In other words, news about a company is, it can not be determined by either good news or bad news only itself, whether it is a pre-woven market is how much good material, bad news is it is important. Stock prices, expected and prior market participants, I change by the relative difference between the actual announcement.

Do market participants is what expected, analysts expected the average value (aka: market consensus) will be applicable to it. Major securities companies and, at the Goldman Sachs and Morgan Stanley from investment banks, issue the expectation that what happens is earnings to earnings announcement just before the company. Deviation of the average value of their analysts and the financial results announcement, you have been involved heavily on the top and bottom of the stock price.
Analysts expected (market consensus), such as Yahoo Finance and MSN Money, has been published in each issue page of major stock information site. There is a link called "financial results and performance expected" at the bottom of the individual stocks page if Yahoo! Finance, in MSN Money on the bottom of the left menu of individual stocks page there is orchid called "evaluation and prediction", here in sales and one stock profits I find out the average value of the analysts expected such.

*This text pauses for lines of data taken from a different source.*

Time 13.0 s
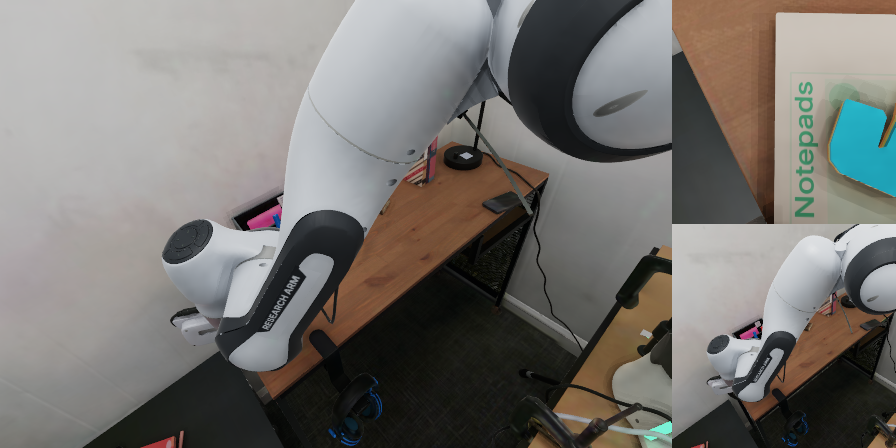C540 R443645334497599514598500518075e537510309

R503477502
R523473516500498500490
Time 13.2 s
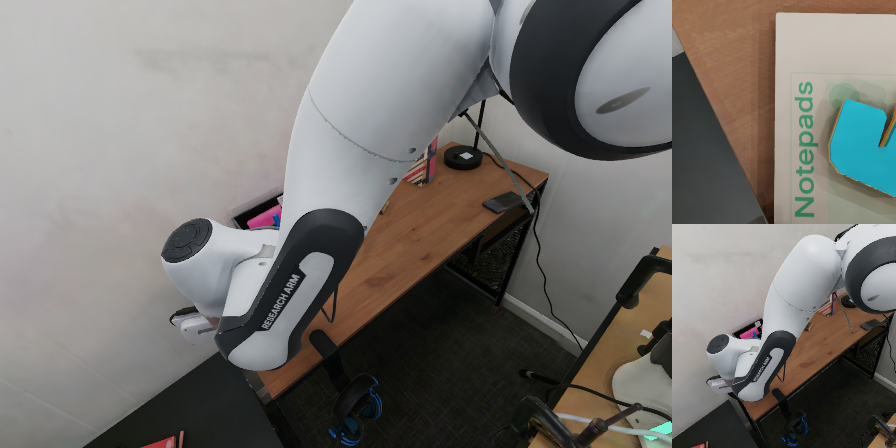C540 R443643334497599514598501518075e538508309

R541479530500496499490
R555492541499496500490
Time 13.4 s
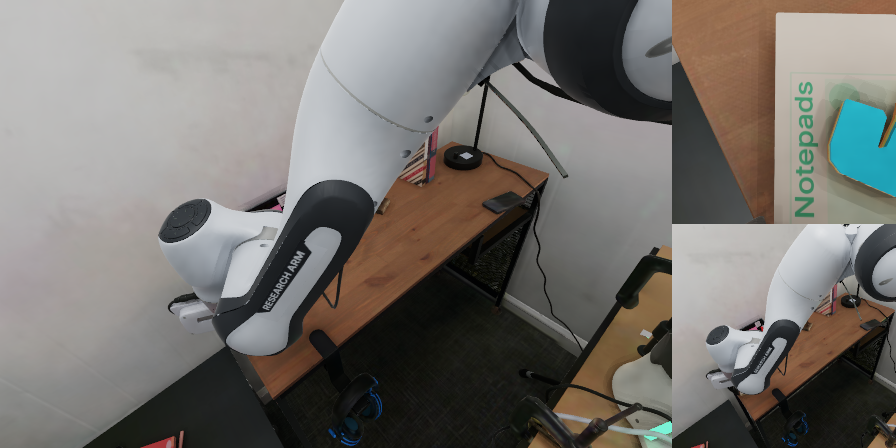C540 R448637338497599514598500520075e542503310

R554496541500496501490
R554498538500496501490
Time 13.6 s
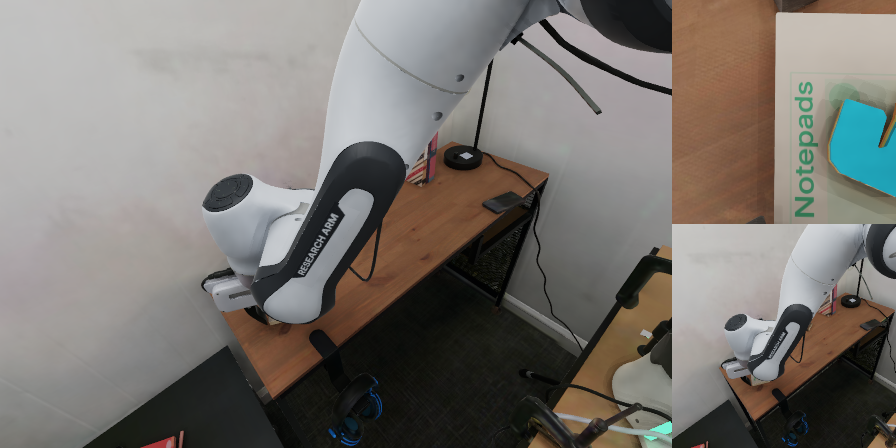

By the way, although there is also such as sites that give the average of forecasts of individual investors by questionnaire, or many people to answer a lie, because the first place move funds amount is less than the institutional investors, they do not have any relevance to the stock price . Importantly only, is the expected average of institutional investors.

In addition, such as PER and PBR is high growth stocks (growth stocks) is the first place that it assumes that you continue the good performance and positive earnings market is watching. So where was announced a bit of positive earnings, they are already more likely is a foldout already in stock. Such as Nintendo is a classic example, but the performance stock price plunged even better, share price at worst is performance even a little as this may result in stop depreciation.

Low PER and PBR "value stocks" on the contrary, the first place because the market is companies that do not expect a good performance, closing stock price is to not fall so much in a little bad position, at once stop high and good news even a little comes out I will be or become barrage.